Page 8 - Hardide-Annual-Report-2021
P. 8

 8 Chairman's and CEO's Report
CHAIRMAN’S AND CEO’S REPORT
We are pleased to report on our annual results for the 2021 financial year. Market recovery is demonstrated by the value of orders received during the second half of the year, which are a healthy 52% higher than in the first half. This improvement in order intake has been continuing from all sectors in the first months of FY22.
During the period, the Group raised net new financing of approximately £1.25m to increase cash reserves by way of an equity fundraising and CBILS loans.

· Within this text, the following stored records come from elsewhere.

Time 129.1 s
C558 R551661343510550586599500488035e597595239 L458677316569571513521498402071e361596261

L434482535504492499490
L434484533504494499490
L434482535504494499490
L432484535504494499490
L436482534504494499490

The move to the new UK production site at Longlands Road in Bicester was concluded during the year and the final coating reactor was relocated following Airbus’ approval of the new facility. The new site provides the opportunity to benchmark our environmental performance and identify areas for further improvement.
 COVID-19
The Group has continued to operate throughout the pandemic. It has taken precautions to protect our employees, contractors and visitors at our UK and US sites. In the UK, where it was operationally appropriate to do so, the Group utilised the Government’s Coronavirus Job Retention Schemes to match our workforce to demand and protect employment. In the US, we received funds from the US Small Business Association’s ‘Paycheck Protection Programs’.
FINANCIAL RESULTS
The Group generated sales of £3.6m in the year ended 30 September 2021 (FY20: £4.8m).
The value of orders received during H2 FY21 was 52% higher than in H1 FY21, with the upward trend continuing into FY22.
Direct costs decreased by 6%, primarily due to the reduction in the amount of process gases used, as a consequence of the lower sales volume.
Group gross profit was £1.3m (FY20: £2.3m). Gross margin was 36% (FY20: 49%), the reduction being due to the fixed cost of sales (which mainly comprise production salaries) not decreasing in line with sales revenue.
Overhead costs, which are mainly staffing costs, increased by 1% in FY21 on the previous year. Both
years have benefitted to varying degrees from US government and UK COVID-19 government support programmes. Excluding the impact of these, overheads were in line with the previous year.
Before exceptional items, the Group’s EBITDA loss was £1.5m (FY20: £0.5m loss). This reflected the reduced revenue.
Borrowings increased from £0.5m in FY20 to £0.8m in FY21. Mainly this was due to the receipt of two CBILS loans in February and April 2021, each for £0.25m. The cash balance at the end of the financial year was £1.5m (FY20: £2.7m).
Net assets at 30 September 2021 were £6.9m (FY20: £8.8m).
OPERATIONAL OVERVIEW
Customers and Markets
Aerospace
Aerospace sales increased by 46%. Largely, this was due to demand from BAE Systems for the coating of parts for the Eurofighter Typhoon, together with small production orders from Airbus. The coating has been approved by Airbus for use on parts for the A320, A330, A380 and A400M aircraft and we expect to see orders for coating components for these aircraft during FY22.
The Group is now experiencing further and increased demand. Development projects are underway with
a wide range of aerospace customers, including manufacturers of landing gear and from MRO (Maintenance, Repair and Overhaul) companies. During FY21, the Group experienced a marked slowdown of
test programmes and commercial discussions, and in some cases their cessation. Now, many of these have restarted and are gathering pace.
We are still waiting for Airbus and their Tier 1 supplier to agree final arrangements that will allow a supply agreement to be signed between Hardide and the Tier 1. The timing of this is outside of our control,
but indications are that it should be soon. Other components for Airbus from other Tier 1 suppliers are not affected.
Leonardo Helicopters completed successfully the extended test programme of the transmission assembly incorporating Hardide-coated parts. This is the culmination of a long-standing project to develop a number of coating techniques for parts used in the transmission and rotor head systems to reduce ‘in- service’ costs and extend component life. Production orders are expected to begin in FY22.
The Group attended many virtual and some face-to- face aerospace-related conferences and exhibitions throughout FY21, thereby making new connections and identifying new applications with OEMs and Tier 1 suppliers. The Group plans to exhibit at the Singapore Airshow in February 2022 and at the Farnborough Airshow in July 2022.